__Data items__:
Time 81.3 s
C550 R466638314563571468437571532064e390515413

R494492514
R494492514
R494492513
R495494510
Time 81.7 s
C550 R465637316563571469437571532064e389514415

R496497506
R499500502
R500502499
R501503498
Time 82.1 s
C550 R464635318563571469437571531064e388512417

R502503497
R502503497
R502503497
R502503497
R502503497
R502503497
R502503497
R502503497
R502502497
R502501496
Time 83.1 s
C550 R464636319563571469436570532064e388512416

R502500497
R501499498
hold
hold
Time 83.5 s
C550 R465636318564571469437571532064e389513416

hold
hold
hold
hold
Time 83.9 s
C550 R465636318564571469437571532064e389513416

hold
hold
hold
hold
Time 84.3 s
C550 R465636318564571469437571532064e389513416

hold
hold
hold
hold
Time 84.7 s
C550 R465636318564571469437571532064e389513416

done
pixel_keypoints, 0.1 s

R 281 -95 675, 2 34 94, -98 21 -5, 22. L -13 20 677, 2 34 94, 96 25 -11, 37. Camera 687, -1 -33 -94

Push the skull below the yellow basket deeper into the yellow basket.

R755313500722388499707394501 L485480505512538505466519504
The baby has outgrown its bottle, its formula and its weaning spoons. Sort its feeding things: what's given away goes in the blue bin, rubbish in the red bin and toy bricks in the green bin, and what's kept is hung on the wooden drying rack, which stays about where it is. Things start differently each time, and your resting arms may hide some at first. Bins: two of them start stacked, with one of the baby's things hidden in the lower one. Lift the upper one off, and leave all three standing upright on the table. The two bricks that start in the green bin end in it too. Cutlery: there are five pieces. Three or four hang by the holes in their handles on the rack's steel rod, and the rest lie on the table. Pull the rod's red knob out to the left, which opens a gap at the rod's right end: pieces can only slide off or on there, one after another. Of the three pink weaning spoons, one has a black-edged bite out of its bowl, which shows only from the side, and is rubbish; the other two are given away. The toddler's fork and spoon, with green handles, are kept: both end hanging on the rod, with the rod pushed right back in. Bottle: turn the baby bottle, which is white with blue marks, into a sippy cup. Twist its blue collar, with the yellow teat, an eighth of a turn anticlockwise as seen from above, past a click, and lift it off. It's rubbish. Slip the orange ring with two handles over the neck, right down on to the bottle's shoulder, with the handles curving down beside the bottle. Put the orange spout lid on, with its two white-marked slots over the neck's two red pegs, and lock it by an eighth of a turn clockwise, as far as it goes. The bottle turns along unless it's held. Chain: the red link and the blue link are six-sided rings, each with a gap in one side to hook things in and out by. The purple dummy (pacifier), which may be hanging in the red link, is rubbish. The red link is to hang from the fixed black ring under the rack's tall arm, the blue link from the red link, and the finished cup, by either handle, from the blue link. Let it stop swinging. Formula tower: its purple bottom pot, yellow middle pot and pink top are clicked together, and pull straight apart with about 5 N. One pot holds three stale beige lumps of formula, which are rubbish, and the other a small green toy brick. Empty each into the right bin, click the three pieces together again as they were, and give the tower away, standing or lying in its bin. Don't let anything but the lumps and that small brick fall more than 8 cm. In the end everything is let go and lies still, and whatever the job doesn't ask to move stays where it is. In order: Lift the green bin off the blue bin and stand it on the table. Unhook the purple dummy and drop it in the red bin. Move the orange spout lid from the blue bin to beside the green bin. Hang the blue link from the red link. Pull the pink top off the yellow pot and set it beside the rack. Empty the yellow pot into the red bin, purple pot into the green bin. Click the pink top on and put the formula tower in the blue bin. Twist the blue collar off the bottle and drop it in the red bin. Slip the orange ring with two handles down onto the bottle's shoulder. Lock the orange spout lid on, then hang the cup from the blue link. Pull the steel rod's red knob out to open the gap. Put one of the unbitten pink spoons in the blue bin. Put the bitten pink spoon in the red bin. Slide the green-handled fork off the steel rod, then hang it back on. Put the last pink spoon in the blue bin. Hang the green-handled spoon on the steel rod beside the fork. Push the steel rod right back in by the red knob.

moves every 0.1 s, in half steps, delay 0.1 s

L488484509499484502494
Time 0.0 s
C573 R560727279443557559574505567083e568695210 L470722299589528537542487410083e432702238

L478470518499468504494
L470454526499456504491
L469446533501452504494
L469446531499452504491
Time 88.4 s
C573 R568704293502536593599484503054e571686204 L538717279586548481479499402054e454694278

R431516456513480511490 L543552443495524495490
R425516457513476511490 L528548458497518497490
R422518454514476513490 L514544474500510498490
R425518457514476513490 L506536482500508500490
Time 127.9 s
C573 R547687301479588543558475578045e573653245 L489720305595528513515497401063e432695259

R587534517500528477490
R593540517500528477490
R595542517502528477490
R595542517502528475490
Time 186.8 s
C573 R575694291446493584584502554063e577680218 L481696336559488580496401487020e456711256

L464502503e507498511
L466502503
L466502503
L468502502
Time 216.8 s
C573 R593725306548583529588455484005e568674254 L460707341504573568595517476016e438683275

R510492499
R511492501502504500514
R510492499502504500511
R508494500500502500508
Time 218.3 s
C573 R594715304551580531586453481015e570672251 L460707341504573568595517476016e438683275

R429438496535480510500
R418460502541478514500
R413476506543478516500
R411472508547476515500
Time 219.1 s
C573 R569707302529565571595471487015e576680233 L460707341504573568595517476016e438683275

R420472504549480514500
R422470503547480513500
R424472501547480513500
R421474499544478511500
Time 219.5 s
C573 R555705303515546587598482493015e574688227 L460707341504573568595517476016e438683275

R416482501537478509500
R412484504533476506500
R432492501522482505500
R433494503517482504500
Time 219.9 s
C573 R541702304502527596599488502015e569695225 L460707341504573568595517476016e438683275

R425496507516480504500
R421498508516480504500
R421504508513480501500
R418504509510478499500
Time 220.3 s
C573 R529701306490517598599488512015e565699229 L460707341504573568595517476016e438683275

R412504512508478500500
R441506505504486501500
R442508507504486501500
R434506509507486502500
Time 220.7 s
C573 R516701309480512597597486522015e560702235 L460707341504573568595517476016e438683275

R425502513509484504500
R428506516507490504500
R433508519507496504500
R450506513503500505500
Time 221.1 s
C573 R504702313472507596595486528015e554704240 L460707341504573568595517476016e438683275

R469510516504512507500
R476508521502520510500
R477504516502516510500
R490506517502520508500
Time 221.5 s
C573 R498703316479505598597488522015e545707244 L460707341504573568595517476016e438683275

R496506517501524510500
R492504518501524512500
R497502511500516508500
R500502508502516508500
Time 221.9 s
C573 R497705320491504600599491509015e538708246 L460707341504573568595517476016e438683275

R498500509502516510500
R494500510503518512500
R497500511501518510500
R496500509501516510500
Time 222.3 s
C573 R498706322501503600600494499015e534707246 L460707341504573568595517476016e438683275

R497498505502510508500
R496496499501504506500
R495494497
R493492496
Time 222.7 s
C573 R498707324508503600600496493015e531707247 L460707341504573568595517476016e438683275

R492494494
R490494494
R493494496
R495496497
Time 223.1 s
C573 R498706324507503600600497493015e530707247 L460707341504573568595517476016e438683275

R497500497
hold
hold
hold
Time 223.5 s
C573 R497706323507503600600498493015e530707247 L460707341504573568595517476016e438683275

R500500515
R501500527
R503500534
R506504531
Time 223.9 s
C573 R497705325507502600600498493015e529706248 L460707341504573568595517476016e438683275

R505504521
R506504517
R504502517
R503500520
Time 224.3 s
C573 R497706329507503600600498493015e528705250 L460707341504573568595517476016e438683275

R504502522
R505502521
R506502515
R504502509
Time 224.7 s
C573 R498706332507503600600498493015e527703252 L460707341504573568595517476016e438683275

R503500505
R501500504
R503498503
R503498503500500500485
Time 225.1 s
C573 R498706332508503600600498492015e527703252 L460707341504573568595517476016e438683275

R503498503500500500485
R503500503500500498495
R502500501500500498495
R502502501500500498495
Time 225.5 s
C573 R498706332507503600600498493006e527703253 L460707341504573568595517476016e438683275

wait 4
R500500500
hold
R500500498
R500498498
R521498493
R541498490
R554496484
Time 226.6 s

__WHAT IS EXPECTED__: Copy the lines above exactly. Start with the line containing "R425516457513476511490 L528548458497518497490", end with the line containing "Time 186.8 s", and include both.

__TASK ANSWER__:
R425516457513476511490 L528548458497518497490
R422518454514476513490 L514544474500510498490
R425518457514476513490 L506536482500508500490
Time 127.9 s
C573 R547687301479588543558475578045e573653245 L489720305595528513515497401063e432695259

R587534517500528477490
R593540517500528477490
R595542517502528477490
R595542517502528475490
Time 186.8 s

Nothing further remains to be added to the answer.